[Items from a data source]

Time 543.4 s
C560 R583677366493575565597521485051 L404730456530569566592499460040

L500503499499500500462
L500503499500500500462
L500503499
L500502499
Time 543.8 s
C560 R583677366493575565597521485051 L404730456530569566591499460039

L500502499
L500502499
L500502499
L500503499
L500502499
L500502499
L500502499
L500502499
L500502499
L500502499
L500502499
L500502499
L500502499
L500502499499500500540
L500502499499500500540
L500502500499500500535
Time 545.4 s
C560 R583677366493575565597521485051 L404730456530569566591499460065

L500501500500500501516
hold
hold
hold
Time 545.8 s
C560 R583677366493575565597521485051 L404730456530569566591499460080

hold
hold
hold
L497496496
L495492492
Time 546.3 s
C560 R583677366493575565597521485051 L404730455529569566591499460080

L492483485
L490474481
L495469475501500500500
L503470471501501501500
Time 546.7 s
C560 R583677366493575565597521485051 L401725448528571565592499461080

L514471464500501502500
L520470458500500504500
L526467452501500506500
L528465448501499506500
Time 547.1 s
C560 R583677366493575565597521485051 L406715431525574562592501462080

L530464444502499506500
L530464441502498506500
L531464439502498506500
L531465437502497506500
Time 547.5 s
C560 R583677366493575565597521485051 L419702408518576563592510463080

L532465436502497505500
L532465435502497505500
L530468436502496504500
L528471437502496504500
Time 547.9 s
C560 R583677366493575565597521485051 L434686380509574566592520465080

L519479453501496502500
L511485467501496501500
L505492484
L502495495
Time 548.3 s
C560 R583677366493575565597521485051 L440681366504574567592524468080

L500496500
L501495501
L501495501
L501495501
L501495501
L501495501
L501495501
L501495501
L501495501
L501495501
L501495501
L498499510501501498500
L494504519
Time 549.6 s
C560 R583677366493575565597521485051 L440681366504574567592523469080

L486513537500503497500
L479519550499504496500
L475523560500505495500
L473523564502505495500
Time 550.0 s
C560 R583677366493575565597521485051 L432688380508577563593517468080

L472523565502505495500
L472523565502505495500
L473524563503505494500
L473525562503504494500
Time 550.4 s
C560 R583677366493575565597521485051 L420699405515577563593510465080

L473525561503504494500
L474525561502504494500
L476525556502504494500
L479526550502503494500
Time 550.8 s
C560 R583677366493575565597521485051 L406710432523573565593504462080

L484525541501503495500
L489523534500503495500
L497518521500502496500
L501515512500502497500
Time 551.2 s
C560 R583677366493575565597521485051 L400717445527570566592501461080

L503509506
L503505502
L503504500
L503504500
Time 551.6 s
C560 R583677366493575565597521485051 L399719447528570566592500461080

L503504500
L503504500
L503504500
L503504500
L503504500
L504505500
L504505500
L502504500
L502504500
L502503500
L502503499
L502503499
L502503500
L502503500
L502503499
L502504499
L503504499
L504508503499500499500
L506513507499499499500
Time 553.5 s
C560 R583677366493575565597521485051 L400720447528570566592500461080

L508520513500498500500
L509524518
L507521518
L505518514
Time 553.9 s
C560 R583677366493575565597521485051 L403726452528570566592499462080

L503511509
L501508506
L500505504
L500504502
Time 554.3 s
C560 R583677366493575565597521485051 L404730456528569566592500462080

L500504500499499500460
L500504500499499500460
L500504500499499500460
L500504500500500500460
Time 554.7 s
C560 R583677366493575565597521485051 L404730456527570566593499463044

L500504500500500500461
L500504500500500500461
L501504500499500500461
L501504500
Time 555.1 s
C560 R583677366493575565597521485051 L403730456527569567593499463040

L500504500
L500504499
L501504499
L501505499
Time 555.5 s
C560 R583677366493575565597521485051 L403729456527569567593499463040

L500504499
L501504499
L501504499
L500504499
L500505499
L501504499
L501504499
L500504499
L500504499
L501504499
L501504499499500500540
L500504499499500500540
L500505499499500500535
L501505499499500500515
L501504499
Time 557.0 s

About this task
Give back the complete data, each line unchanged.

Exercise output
Time 543.4 s
C560 R583677366493575565597521485051 L404730456530569566592499460040

L500503499499500500462
L500503499500500500462
L500503499
L500502499
Time 543.8 s
C560 R583677366493575565597521485051 L404730456530569566591499460039

L500502499
L500502499
L500502499
L500503499
L500502499
L500502499
L500502499
L500502499
L500502499
L500502499
L500502499
L500502499
L500502499
L500502499499500500540
L500502499499500500540
L500502500499500500535
Time 545.4 s
C560 R583677366493575565597521485051 L404730456530569566591499460065

L500501500500500501516
hold
hold
hold
Time 545.8 s
C560 R583677366493575565597521485051 L404730456530569566591499460080

hold
hold
hold
L497496496
L495492492
Time 546.3 s
C560 R583677366493575565597521485051 L404730455529569566591499460080

L492483485
L490474481
L495469475501500500500
L503470471501501501500
Time 546.7 s
C560 R583677366493575565597521485051 L401725448528571565592499461080

L514471464500501502500
L520470458500500504500
L526467452501500506500
L528465448501499506500
Time 547.1 s
C560 R583677366493575565597521485051 L406715431525574562592501462080

L530464444502499506500
L530464441502498506500
L531464439502498506500
L531465437502497506500
Time 547.5 s
C560 R583677366493575565597521485051 L419702408518576563592510463080

L532465436502497505500
L532465435502497505500
L530468436502496504500
L528471437502496504500
Time 547.9 s
C560 R583677366493575565597521485051 L434686380509574566592520465080

L519479453501496502500
L511485467501496501500
L505492484
L502495495
Time 548.3 s
C560 R583677366493575565597521485051 L440681366504574567592524468080

L500496500
L501495501
L501495501
L501495501
L501495501
L501495501
L501495501
L501495501
L501495501
L501495501
L501495501
L498499510501501498500
L494504519
Time 549.6 s
C560 R583677366493575565597521485051 L440681366504574567592523469080

L486513537500503497500
L479519550499504496500
L475523560500505495500
L473523564502505495500
Time 550.0 s
C560 R583677366493575565597521485051 L432688380508577563593517468080

L472523565502505495500
L472523565502505495500
L473524563503505494500
L473525562503504494500
Time 550.4 s
C560 R583677366493575565597521485051 L420699405515577563593510465080

L473525561503504494500
L474525561502504494500
L476525556502504494500
L479526550502503494500
Time 550.8 s
C560 R583677366493575565597521485051 L406710432523573565593504462080

L484525541501503495500
L489523534500503495500
L497518521500502496500
L501515512500502497500
Time 551.2 s
C560 R583677366493575565597521485051 L400717445527570566592501461080

L503509506
L503505502
L503504500
L503504500
Time 551.6 s
C560 R583677366493575565597521485051 L399719447528570566592500461080

L503504500
L503504500
L503504500
L503504500
L503504500
L504505500
L504505500
L502504500
L502504500
L502503500
L502503499
L502503499
L502503500
L502503500
L502503499
L502504499
L503504499
L504508503499500499500
L506513507499499499500
Time 553.5 s
C560 R583677366493575565597521485051 L400720447528570566592500461080

L508520513500498500500
L509524518
L507521518
L505518514
Time 553.9 s
C560 R583677366493575565597521485051 L403726452528570566592499462080

L503511509
L501508506
L500505504
L500504502
Time 554.3 s
C560 R583677366493575565597521485051 L404730456528569566592500462080

L500504500499499500460
L500504500499499500460
L500504500499499500460
L500504500500500500460
Time 554.7 s
C560 R583677366493575565597521485051 L404730456527570566593499463044

L500504500500500500461
L500504500500500500461
L501504500499500500461
L501504500
Time 555.1 s
C560 R583677366493575565597521485051 L403730456527569567593499463040

L500504500
L500504499
L501504499
L501505499
Time 555.5 s
C560 R583677366493575565597521485051 L403729456527569567593499463040

L500504499
L501504499
L501504499
L500504499
L500505499
L501504499
L501504499
L500504499
L500504499
L501504499
L501504499499500500540
L500504499499500500540
L500505499499500500535
L501505499499500500515
L501504499
Time 557.0 s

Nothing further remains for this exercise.